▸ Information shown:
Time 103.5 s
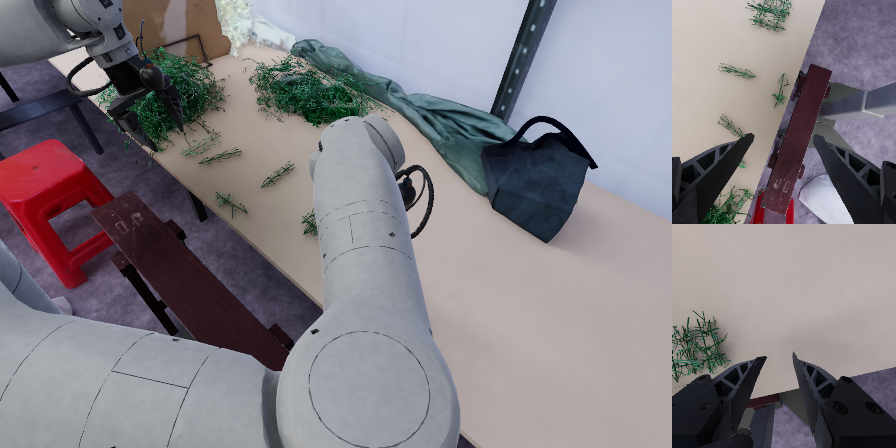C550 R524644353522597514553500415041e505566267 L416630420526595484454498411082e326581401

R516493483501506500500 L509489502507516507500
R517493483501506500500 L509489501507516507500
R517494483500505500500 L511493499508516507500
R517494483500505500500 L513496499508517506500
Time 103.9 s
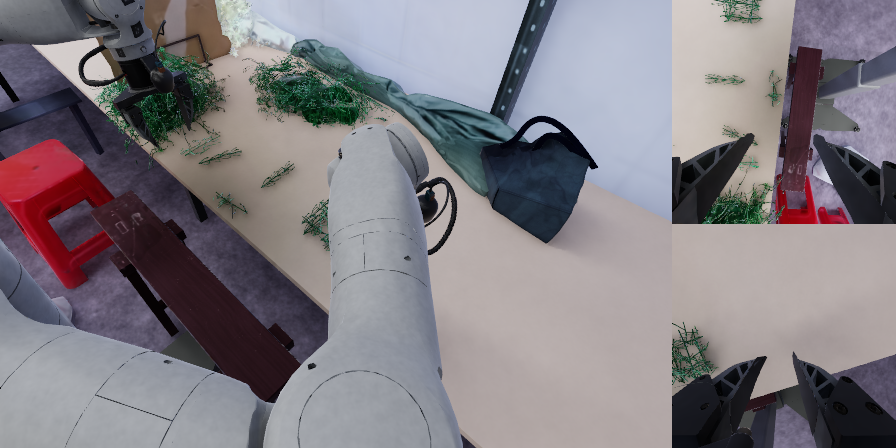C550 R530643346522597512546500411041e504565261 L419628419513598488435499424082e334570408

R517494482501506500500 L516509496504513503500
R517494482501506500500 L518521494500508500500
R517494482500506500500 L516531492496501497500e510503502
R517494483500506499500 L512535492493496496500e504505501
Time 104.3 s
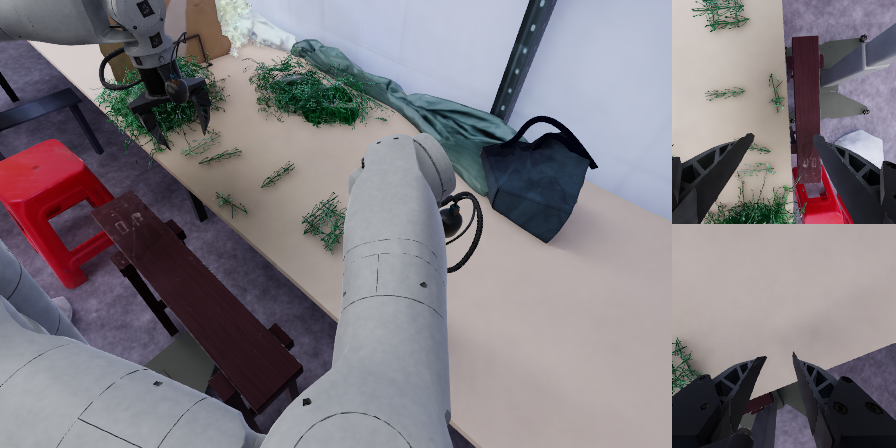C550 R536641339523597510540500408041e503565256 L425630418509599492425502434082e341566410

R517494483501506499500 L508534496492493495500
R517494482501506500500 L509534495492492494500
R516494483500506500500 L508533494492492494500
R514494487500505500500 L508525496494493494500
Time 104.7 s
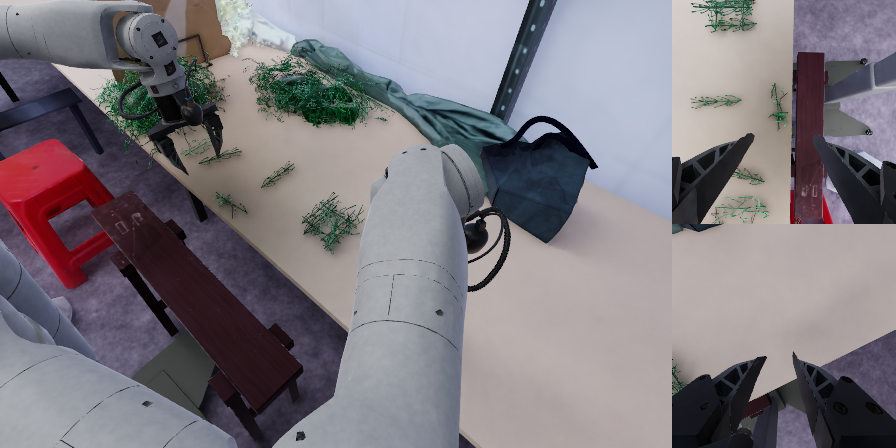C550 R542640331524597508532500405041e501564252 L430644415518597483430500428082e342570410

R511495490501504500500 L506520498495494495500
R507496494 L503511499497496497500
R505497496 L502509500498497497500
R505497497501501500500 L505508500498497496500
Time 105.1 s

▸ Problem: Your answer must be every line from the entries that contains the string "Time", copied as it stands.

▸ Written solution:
Time 103.5 s
Time 103.9 s
Time 104.3 s
Time 104.7 s
Time 105.1 s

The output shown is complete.